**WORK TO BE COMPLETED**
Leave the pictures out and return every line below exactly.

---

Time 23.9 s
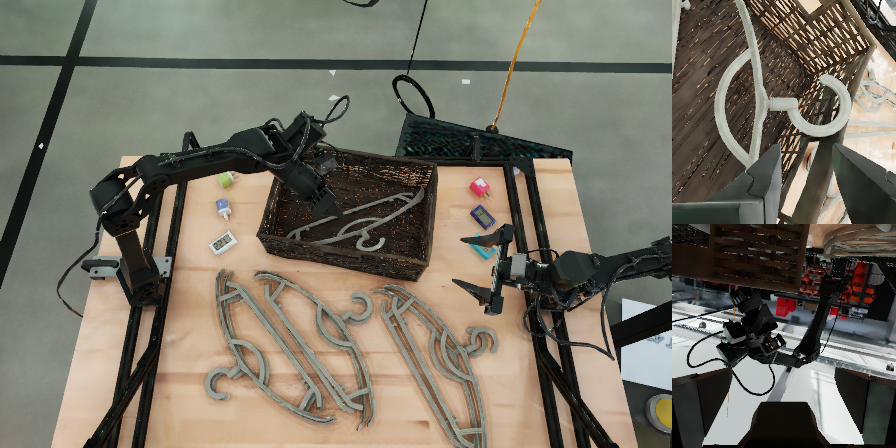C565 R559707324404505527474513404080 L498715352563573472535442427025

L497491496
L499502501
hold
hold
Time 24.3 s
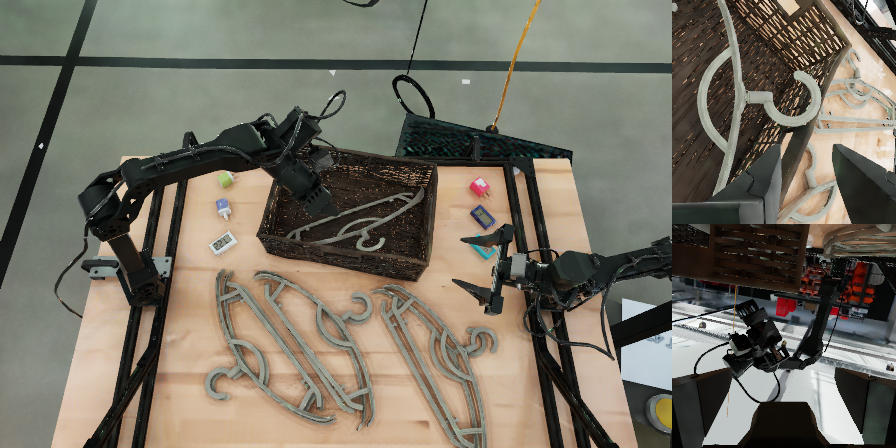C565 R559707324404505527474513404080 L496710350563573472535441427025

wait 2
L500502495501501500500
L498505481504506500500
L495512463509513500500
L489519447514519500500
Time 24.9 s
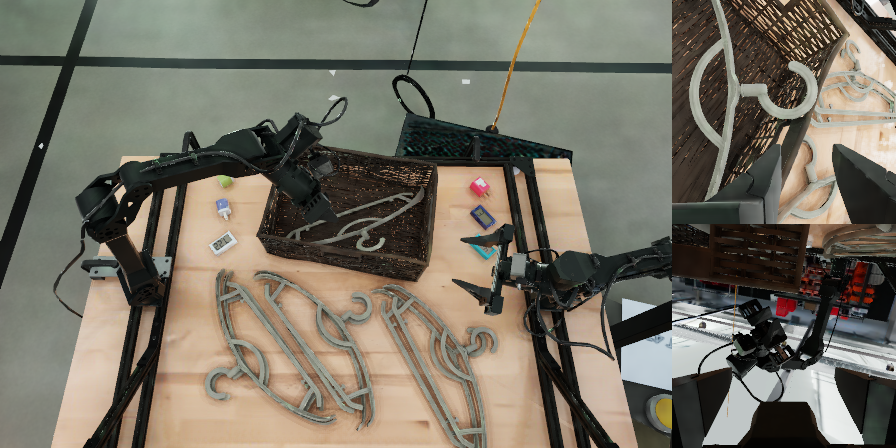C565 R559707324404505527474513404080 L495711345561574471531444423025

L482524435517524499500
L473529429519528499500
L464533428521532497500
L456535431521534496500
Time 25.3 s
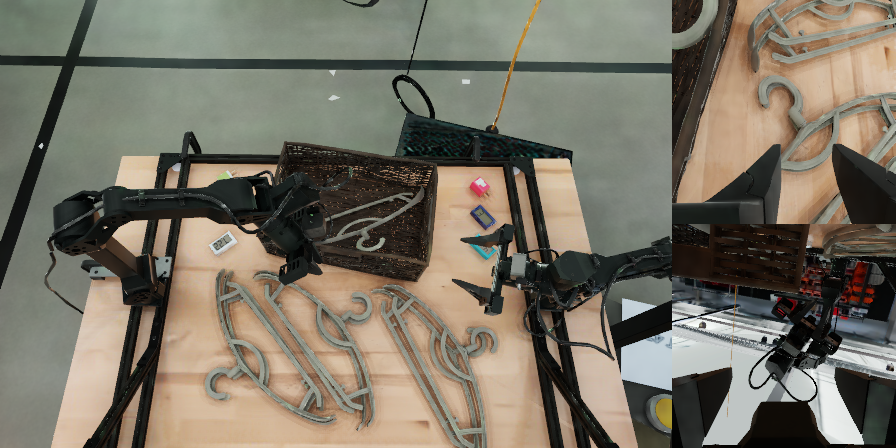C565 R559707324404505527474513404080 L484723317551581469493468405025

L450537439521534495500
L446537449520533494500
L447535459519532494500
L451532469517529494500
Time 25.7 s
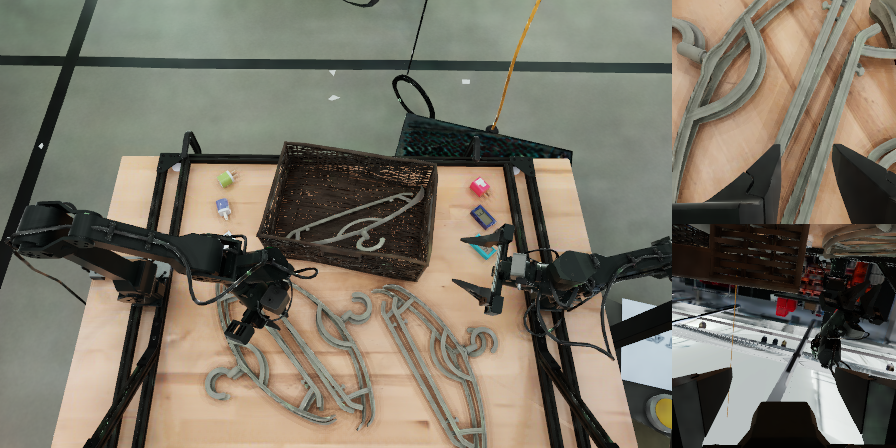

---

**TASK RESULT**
Time 23.9 s
C565 R559707324404505527474513404080 L498715352563573472535442427025

L497491496
L499502501
hold
hold
Time 24.3 s
C565 R559707324404505527474513404080 L496710350563573472535441427025

wait 2
L500502495501501500500
L498505481504506500500
L495512463509513500500
L489519447514519500500
Time 24.9 s
C565 R559707324404505527474513404080 L495711345561574471531444423025

L482524435517524499500
L473529429519528499500
L464533428521532497500
L456535431521534496500
Time 25.3 s
C565 R559707324404505527474513404080 L484723317551581469493468405025

L450537439521534495500
L446537449520533494500
L447535459519532494500
L451532469517529494500
Time 25.7 s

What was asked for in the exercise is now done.